The discovery of the real state of his account with Sir Roke Wycherly was an immense relief. His spirits had expanded for a time, but quickly the vague sense of danger with which Sir Roke’s meditated visit had before been associated returned.
He had known Roke Wycherly well and long, better than he knew himself — always selfish, a cold, hard heart. What on earth did he care if the inhabitants of Raby were one and all dead and buried? Nothing. Why, then, did he propose this visit to Raby, forlorn and dull? This troubled him. There was some little question, he could not recollect what, he had never understood it, about his title. There had been a correspondence about it in his father’s time, reserved, laconic, and defiant. It had subsided, and nothing came of it. But he remembered well how transformed his father was pending that unpleasant controversy, that he grew gloomy, fidgety, and silent; that he shut himself up a great deal in the library, and addicted himself to solitary walks, that his temper was short and dangerous, and that no one liked to go near him unnecessarily.
The whole thing had made an impression on his childish imagination as a picture of great suffering — a shadow of that outer darkness — an inkling of the worm and the fire — with which the bilious old Rector of Wynderfel, in his loud and hollow tones, used to threaten so awfully on Sundays.

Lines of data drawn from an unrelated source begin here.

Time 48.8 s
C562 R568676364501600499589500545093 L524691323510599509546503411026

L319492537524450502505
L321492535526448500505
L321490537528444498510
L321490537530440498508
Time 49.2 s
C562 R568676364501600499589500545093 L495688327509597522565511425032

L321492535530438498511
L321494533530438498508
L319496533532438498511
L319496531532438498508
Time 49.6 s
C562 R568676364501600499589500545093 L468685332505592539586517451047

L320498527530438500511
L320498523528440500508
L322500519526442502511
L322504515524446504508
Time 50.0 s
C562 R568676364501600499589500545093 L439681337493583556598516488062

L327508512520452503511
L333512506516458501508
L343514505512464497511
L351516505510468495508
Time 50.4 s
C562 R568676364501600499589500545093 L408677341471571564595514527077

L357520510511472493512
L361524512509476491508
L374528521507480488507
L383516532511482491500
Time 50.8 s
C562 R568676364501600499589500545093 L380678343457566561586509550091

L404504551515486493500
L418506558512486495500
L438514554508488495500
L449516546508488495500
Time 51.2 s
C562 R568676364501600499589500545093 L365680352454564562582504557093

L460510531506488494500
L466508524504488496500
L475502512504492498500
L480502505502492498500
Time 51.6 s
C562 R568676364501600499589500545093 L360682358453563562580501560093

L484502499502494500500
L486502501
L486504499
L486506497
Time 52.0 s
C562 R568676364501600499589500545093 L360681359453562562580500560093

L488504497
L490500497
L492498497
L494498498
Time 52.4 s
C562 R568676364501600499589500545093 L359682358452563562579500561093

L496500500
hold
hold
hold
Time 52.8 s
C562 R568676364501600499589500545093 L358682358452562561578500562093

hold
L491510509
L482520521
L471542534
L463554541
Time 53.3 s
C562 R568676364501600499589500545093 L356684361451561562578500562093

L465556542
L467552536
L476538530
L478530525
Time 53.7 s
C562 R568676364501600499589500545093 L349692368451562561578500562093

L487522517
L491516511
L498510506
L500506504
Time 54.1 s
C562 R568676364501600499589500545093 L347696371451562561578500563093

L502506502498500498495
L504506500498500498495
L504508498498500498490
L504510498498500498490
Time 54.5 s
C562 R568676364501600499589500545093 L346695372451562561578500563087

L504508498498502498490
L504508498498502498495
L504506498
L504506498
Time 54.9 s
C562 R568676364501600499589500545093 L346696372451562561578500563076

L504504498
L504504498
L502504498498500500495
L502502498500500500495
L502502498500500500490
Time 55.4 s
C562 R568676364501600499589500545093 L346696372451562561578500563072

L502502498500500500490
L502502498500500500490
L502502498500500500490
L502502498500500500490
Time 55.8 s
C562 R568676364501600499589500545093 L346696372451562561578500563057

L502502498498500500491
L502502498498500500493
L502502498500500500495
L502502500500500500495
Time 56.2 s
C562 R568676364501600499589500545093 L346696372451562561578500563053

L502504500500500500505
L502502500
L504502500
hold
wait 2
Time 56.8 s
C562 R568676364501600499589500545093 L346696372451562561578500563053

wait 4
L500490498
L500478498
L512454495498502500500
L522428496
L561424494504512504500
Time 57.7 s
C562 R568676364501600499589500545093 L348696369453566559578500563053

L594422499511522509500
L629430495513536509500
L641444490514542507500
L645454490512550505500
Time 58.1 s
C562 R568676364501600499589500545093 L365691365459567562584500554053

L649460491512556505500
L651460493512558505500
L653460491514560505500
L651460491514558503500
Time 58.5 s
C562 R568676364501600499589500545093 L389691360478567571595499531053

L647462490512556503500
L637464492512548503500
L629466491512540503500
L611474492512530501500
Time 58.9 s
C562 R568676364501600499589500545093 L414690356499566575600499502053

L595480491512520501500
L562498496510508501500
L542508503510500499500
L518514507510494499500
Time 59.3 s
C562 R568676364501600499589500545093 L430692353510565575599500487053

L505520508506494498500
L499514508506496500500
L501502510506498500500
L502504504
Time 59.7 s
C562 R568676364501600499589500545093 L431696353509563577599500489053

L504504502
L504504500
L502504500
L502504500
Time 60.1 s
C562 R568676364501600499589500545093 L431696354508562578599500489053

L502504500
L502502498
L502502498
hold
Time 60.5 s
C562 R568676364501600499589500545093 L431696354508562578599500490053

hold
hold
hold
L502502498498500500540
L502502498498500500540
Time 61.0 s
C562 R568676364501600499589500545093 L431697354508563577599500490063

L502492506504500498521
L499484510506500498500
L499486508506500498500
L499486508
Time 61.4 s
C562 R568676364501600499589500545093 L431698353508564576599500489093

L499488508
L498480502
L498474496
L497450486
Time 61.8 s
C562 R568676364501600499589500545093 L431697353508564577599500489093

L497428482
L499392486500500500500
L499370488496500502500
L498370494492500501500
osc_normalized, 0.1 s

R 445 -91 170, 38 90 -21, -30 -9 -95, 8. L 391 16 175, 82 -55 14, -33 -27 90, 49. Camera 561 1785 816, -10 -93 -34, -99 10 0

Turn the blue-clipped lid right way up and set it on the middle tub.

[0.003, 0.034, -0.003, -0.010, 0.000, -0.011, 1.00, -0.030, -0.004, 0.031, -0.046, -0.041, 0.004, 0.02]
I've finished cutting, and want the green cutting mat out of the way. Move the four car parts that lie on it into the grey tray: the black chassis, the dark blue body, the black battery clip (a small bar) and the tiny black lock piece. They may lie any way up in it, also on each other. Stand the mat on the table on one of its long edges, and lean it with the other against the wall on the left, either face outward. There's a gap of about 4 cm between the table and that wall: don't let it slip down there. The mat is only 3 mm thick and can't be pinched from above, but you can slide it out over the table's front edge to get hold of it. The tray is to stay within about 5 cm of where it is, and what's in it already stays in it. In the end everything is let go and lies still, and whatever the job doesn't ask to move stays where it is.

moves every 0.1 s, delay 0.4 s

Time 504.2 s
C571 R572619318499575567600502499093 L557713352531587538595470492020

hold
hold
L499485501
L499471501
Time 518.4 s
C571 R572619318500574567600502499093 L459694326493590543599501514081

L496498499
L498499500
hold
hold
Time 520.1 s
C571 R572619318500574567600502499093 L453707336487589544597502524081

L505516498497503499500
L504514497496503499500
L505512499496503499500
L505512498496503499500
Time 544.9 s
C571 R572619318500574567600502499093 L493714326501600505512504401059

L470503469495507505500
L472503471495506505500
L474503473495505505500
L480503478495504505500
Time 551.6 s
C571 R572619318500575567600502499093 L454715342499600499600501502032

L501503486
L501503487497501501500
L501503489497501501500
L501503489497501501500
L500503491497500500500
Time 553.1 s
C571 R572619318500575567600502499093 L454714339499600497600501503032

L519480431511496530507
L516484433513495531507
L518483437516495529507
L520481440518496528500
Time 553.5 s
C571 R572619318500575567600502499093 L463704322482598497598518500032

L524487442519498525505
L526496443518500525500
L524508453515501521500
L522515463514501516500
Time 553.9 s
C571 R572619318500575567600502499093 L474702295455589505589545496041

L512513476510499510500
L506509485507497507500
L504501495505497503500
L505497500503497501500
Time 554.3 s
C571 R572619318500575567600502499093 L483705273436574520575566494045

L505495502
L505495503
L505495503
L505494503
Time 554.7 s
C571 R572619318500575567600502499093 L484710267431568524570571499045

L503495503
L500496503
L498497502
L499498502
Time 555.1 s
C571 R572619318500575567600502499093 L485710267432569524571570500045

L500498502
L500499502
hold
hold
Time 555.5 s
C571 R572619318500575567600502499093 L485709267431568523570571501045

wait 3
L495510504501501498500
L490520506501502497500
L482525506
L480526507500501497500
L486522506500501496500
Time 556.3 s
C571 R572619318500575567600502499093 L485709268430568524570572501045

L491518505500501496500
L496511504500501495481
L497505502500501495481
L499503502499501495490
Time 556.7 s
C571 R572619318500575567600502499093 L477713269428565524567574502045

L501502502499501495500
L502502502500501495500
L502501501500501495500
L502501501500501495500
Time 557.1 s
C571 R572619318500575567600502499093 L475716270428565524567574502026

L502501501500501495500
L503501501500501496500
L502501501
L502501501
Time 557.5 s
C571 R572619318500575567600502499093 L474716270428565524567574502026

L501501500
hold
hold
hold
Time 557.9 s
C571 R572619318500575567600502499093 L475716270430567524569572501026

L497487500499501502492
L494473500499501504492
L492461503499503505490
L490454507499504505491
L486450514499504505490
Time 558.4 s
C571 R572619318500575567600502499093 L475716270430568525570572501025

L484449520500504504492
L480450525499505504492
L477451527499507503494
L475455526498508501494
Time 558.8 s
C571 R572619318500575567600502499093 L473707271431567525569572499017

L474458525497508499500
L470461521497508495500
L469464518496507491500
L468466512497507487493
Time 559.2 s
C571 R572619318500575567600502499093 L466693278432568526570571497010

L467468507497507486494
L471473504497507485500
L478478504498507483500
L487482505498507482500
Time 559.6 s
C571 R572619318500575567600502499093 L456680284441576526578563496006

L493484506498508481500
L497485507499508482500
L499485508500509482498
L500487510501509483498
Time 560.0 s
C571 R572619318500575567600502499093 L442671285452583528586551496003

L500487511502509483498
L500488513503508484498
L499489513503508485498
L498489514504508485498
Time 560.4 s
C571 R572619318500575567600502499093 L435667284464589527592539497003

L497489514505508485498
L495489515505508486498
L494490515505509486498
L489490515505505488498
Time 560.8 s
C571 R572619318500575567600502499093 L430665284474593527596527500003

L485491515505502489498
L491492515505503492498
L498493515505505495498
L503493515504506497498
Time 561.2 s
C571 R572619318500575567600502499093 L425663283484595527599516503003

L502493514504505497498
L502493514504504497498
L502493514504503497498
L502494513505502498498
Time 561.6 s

The alarm had passed away; his father had emerged from the horror of great darkness; and he heard no more of the debate of title-deeds, fines, and recoveries. But he had once since then looked into the correspondence in the chambers of Messrs. Dolby and Keane. It left an unpleasant impression. There was that kind of dipping and drawing together which is seen between cloud and sea when a water-spout threatens. It did not actually form, but cloud and sea were there; and here again was a menace: what else could it mean?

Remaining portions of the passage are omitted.